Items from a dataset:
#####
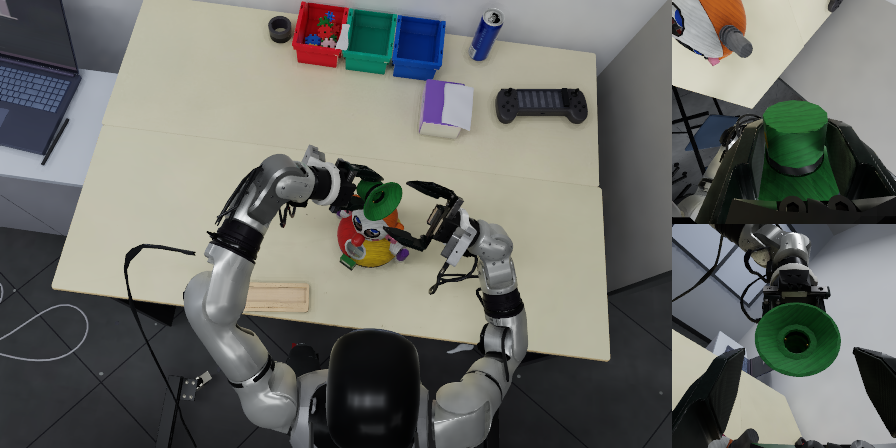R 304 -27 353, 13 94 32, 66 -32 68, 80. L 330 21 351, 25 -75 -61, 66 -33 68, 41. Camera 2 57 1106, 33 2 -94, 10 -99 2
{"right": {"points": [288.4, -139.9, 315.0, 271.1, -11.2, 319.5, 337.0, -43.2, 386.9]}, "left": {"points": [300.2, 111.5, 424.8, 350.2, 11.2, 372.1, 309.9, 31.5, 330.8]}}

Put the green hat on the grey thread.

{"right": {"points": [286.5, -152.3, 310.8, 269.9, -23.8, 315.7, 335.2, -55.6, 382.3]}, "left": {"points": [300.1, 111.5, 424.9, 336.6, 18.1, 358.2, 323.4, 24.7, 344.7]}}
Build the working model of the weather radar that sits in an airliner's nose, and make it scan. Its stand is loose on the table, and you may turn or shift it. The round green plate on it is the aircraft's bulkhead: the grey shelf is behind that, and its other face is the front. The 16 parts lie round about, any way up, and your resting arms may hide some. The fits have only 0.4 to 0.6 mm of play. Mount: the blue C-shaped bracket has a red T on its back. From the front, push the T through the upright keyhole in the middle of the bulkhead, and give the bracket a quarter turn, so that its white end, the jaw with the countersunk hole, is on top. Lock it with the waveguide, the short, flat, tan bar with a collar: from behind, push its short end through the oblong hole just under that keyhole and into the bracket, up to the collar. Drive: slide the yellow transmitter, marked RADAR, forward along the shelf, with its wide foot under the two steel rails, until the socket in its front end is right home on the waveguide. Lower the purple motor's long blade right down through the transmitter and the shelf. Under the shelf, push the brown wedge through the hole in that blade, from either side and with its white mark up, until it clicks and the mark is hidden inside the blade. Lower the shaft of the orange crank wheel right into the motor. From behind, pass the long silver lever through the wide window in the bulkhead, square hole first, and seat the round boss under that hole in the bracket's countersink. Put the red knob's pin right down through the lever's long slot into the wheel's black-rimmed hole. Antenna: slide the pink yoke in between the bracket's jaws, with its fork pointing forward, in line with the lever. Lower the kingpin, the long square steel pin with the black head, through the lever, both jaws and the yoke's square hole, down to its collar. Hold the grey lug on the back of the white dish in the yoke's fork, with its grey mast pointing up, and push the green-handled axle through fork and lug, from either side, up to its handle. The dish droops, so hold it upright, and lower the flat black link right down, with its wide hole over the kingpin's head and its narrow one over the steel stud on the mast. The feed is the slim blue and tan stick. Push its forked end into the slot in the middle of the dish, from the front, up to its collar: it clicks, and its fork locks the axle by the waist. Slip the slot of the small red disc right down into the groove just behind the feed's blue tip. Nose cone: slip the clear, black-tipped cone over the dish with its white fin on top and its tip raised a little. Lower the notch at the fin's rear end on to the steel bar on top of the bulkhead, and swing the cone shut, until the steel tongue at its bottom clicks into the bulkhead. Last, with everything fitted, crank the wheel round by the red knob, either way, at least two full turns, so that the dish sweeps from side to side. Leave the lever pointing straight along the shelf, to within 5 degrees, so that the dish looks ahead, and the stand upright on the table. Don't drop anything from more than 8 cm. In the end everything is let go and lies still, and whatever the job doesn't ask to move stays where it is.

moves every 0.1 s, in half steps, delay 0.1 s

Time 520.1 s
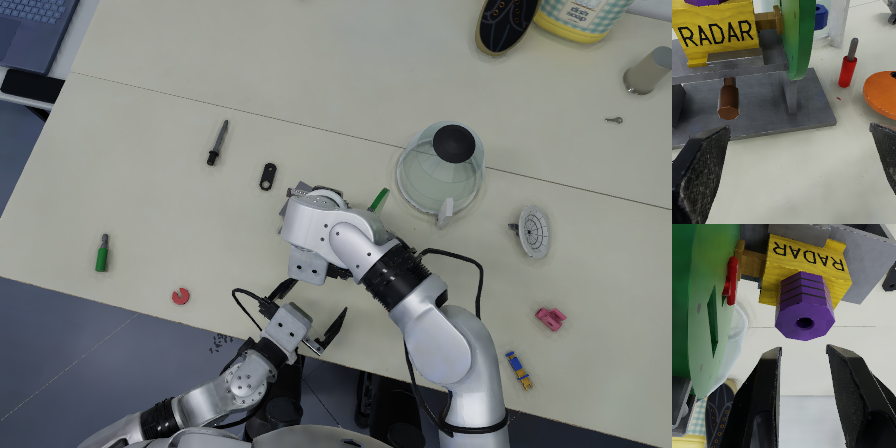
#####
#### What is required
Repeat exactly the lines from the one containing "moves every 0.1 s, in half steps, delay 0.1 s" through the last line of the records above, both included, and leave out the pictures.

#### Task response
moves every 0.1 s, in half steps, delay 0.1 s

Time 520.1 s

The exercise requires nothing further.